1. Pour plates Based upon the recipe in your lab manual, combine the necessary ingredients into a 500ml flask to pour 300ml of LB plates. Remember that water need to be added first. You can use tap water. It is not necessary to add NaOH. Add a magnetic stir bar, cover the flask opening with aluminum foil, label it with your initials on the foil. After your media has cooled, pour about 25ml of media into each of sterile Petri dishes enough to cover the bottom of the Petri dish. You will need at least 12 plates for the next laboratory. Please pay attention to the instructors demonstration. Use a stirring plate to mix the media prior to pouring do not stir so fast that you introduce bubbles into the media! 2. Listen to the Safety Briefing 3. Observe sterile technique The instructor or TA will demonstrate basic sterile bacterial techniques for 1) transferring liquid from one container to another 2) inoculating liquid media from a solid media culture using inoculating loops and applicator sticks. Practice inoculating a 5ml overnight culture Obtain and label a 50 ml conical tube that contains ~20ml of sterile LB media. This is your LB stock for this experimental procedure. Aseptically transfer 5ml of liquid LB media into two culture tubes. Label both tubes with your initials using a permanent marker (culture tubes are disposable, do not use tape). Mark your tubes very close to the cap or you risk the chance of rubbing off your label during incubation. Do not write on the caps! Inoculate one of the culture tubes with bacteria from a master plate provided. Set up a negative control overnight culture by inoculating the other culture tube, using the same inoculation procedure, but do not place bacteria on the loop/applicator stick. (This negative control is not normally performed in a research laboratory, however, it is a good check to see if you are aseptically performing the procedure.)

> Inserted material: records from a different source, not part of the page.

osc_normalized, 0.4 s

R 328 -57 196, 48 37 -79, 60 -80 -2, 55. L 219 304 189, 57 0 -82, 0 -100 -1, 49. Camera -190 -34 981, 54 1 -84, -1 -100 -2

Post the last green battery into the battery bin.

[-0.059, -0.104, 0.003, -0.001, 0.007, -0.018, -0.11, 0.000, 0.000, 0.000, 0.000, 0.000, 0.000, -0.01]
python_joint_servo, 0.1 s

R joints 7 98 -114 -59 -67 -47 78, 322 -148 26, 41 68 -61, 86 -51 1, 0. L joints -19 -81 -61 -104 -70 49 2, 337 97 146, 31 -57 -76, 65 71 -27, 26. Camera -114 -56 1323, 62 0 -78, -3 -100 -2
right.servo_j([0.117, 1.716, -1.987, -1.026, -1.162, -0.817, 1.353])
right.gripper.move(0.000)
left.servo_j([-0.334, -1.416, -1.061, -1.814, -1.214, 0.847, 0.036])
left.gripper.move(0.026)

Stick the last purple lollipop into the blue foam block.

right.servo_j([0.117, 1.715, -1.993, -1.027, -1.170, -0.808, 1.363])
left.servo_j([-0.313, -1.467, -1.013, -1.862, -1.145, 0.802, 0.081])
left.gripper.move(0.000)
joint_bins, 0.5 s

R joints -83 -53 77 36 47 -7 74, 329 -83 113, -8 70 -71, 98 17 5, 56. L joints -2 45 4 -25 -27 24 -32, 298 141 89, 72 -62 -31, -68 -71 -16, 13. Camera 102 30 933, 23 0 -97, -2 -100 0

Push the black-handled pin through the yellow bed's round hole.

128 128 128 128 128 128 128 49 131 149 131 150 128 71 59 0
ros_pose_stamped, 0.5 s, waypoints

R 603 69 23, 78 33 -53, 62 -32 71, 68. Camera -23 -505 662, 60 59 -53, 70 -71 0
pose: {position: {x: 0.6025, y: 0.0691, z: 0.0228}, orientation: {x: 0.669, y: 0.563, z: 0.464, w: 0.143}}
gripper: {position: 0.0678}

Your overnight cultures and LB stock bottle will be placed in the 37oC shaking incubator. Next week you can observe your two cultures and stock tube for growth. 4. Practice streaking for singles The instructor or TA will demonstrate basic sterile bacterial techniques for streaking for singles from a solid media culture using inoculating loops, applicator sticks, and toothpicks. Properly label a nutrient agar plate on the media half (the bottom) of the Petri dishes. (The lids tend to become mixed-up when working with multiple plates.) Divide the plate bottom into three sectors using a marker. Streak each section using a different applicator. Return the plate to the tray. Plates will be placed in the 37oC incubator for overnight. Be sure to lay the plates with the lids down (media upside down). Overnight, condensation forms on the top of the petri dishes. If this condensation drops onto media then it will splatter the bacteria. The result is a large smear of bacterial growth instead of single colony formation.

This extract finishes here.